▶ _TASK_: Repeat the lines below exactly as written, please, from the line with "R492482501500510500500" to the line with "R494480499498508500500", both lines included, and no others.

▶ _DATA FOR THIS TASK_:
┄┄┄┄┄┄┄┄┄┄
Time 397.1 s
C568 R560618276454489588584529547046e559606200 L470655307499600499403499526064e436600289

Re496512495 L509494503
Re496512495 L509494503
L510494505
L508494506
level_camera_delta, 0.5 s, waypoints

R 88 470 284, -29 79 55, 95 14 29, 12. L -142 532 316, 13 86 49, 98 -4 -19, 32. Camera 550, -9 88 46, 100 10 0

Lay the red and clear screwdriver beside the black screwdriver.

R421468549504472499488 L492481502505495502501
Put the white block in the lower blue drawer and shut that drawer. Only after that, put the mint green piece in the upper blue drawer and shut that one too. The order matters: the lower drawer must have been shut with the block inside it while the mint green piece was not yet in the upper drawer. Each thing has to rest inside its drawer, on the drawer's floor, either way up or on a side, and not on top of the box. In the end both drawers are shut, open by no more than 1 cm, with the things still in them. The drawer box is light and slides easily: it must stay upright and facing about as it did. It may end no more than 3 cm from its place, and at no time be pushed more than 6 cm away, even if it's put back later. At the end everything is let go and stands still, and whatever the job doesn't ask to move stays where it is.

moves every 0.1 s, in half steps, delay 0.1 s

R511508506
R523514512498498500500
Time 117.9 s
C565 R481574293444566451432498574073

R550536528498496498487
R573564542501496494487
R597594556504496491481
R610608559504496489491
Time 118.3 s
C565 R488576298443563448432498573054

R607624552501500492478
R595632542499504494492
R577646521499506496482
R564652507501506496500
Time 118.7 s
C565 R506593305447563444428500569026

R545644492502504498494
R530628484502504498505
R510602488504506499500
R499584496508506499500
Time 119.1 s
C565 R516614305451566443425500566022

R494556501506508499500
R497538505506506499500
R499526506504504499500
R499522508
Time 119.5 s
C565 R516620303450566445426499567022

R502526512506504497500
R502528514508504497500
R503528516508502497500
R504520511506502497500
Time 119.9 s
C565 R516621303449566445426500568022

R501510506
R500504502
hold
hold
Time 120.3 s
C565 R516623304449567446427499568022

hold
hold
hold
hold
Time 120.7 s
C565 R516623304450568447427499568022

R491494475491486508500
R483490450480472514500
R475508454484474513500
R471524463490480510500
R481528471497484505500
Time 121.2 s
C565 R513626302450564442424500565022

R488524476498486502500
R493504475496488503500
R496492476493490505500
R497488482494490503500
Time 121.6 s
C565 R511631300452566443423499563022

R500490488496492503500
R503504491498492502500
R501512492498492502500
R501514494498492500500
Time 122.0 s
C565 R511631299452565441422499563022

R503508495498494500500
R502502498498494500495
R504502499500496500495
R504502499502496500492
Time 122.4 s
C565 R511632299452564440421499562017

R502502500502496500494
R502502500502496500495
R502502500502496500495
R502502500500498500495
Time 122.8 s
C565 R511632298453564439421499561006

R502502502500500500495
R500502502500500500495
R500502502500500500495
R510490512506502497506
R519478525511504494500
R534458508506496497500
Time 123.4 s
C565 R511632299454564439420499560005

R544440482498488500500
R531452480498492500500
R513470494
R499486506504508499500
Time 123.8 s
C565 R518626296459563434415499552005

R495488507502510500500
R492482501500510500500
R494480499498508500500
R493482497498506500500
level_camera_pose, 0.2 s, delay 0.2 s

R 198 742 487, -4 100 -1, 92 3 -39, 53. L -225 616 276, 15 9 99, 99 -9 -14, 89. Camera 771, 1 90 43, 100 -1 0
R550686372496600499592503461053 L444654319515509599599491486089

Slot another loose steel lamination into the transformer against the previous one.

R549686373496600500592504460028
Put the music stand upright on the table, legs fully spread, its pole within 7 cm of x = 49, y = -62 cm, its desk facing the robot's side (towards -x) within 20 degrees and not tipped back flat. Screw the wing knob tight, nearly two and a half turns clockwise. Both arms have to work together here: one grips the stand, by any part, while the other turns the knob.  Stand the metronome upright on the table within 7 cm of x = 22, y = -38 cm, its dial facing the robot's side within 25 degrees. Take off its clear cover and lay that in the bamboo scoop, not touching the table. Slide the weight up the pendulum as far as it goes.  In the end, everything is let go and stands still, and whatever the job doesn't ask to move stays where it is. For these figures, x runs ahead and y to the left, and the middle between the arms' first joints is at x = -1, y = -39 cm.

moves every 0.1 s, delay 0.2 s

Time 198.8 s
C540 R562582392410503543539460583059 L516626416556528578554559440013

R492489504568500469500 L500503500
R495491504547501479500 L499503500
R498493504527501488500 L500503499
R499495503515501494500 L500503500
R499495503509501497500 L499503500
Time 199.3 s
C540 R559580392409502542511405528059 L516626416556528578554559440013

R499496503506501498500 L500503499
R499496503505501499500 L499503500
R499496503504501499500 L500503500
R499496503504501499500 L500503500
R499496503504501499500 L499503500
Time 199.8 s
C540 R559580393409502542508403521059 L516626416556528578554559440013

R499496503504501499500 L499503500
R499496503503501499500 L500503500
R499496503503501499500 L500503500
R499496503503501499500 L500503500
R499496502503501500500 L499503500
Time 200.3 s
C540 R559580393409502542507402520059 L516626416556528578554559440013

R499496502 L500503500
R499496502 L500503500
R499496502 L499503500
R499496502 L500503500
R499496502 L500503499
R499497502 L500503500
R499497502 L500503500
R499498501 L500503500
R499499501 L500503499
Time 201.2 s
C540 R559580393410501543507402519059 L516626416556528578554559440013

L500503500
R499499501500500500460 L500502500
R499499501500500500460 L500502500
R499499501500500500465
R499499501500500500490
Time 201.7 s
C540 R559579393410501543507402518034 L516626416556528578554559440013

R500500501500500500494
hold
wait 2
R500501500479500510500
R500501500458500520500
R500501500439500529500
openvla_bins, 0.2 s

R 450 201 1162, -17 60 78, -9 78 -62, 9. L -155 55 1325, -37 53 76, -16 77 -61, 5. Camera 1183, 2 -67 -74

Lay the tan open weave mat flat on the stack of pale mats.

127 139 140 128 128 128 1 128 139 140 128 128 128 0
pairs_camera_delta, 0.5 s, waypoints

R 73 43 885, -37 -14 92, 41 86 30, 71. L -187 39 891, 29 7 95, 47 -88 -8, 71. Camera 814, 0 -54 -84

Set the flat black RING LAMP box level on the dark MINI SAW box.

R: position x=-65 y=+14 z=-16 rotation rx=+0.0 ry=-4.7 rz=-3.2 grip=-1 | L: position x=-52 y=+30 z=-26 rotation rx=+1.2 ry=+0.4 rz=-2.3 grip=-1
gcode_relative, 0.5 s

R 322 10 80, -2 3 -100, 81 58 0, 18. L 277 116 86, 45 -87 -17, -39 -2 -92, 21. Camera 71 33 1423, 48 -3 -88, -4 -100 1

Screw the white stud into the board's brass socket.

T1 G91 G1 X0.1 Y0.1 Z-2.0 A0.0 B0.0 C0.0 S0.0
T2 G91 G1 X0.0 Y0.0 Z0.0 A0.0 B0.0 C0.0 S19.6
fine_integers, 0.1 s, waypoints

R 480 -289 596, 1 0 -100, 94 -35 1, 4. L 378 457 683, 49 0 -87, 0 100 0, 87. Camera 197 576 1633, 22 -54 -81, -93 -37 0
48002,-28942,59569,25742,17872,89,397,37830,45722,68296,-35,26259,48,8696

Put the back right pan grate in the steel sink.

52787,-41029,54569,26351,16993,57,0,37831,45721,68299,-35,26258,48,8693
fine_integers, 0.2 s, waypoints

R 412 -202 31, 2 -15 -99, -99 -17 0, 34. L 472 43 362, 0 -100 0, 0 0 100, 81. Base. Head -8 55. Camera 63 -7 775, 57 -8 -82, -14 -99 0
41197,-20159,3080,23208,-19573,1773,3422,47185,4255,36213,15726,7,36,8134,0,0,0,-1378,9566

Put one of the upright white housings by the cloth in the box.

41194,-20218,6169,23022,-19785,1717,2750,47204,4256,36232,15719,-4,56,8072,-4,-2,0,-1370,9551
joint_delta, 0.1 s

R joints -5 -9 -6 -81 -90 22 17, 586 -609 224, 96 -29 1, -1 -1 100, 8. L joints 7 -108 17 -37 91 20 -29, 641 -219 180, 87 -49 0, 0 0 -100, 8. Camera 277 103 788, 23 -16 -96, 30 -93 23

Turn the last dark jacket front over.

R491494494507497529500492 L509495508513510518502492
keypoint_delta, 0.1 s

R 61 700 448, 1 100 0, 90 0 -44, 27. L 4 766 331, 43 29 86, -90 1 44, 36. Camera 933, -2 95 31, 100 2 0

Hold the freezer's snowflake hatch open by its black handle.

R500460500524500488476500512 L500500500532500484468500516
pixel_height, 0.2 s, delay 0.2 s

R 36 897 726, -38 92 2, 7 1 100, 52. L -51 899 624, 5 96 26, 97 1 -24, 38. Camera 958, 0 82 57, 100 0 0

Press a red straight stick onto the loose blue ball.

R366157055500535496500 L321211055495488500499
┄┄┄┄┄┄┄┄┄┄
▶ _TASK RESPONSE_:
R492482501500510500500
R494480499498508500500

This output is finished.